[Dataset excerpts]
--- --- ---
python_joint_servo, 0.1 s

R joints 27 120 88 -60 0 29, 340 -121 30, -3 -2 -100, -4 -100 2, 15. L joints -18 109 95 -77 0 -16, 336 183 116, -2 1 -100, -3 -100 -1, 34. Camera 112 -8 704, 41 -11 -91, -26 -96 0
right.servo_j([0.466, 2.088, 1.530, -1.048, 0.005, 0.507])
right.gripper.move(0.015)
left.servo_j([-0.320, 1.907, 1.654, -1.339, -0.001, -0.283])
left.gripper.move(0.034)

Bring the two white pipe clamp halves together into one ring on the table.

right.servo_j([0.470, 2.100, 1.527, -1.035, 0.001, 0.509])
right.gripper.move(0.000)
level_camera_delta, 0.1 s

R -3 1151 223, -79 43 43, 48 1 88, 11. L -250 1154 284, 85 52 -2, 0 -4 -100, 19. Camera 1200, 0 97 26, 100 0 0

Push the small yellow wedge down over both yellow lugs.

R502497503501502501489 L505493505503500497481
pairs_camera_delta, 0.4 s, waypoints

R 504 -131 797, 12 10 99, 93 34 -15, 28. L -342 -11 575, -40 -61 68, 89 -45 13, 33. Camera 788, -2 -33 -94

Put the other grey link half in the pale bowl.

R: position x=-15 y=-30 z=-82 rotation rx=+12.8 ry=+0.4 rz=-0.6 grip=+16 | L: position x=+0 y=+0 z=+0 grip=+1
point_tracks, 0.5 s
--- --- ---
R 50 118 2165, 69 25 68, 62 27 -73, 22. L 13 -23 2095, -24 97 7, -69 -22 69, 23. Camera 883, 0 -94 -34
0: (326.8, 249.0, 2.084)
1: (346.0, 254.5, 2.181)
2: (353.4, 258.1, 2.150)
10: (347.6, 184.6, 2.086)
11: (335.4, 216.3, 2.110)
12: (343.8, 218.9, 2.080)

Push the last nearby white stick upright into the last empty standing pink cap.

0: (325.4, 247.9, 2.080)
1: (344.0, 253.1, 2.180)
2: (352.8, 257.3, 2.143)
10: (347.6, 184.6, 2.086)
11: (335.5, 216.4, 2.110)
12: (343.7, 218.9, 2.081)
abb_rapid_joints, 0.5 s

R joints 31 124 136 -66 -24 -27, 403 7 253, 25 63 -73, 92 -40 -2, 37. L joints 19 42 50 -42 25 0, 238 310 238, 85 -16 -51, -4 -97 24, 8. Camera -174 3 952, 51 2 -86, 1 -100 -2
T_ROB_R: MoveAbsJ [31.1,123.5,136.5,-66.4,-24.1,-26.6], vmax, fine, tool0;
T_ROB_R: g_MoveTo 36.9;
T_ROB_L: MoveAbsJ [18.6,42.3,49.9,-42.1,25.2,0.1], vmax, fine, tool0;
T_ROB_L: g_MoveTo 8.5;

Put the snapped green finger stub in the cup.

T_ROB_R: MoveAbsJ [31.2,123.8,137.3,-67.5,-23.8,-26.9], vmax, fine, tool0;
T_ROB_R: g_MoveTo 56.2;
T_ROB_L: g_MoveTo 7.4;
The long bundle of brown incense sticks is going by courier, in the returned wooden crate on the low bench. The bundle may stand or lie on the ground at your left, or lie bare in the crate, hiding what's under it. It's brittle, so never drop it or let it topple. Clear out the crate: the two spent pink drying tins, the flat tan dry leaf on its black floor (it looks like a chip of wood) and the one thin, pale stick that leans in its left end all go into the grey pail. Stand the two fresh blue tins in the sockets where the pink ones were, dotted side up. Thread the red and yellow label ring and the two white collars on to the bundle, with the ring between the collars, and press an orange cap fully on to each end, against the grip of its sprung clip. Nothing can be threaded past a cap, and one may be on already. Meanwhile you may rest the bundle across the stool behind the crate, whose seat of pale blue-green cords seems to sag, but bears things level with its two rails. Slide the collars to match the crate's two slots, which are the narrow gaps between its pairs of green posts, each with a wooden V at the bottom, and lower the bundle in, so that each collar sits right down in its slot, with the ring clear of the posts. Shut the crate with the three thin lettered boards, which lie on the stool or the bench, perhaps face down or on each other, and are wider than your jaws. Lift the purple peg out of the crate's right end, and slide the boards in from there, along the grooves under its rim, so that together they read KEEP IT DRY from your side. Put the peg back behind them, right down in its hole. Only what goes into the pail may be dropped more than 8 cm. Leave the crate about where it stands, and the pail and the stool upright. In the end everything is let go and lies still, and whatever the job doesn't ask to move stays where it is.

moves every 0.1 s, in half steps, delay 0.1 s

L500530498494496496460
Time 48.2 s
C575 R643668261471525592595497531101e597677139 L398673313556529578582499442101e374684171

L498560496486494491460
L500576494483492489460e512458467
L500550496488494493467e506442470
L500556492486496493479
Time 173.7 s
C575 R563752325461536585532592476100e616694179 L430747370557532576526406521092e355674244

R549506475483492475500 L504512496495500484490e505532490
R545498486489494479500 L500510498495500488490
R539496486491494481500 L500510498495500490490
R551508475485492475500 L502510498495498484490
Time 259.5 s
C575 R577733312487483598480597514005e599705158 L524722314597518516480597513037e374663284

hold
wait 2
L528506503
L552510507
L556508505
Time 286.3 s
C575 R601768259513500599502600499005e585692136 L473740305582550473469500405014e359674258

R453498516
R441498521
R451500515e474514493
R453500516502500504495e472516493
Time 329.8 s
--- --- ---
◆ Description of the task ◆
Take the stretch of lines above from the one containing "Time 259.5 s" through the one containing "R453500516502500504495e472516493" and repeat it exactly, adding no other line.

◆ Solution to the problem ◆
Time 259.5 s
C575 R577733312487483598480597514005e599705158 L524722314597518516480597513037e374663284

hold
wait 2
L528506503
L552510507
L556508505
Time 286.3 s
C575 R601768259513500599502600499005e585692136 L473740305582550473469500405014e359674258

R453498516
R441498521
R451500515e474514493
R453500516502500504495e472516493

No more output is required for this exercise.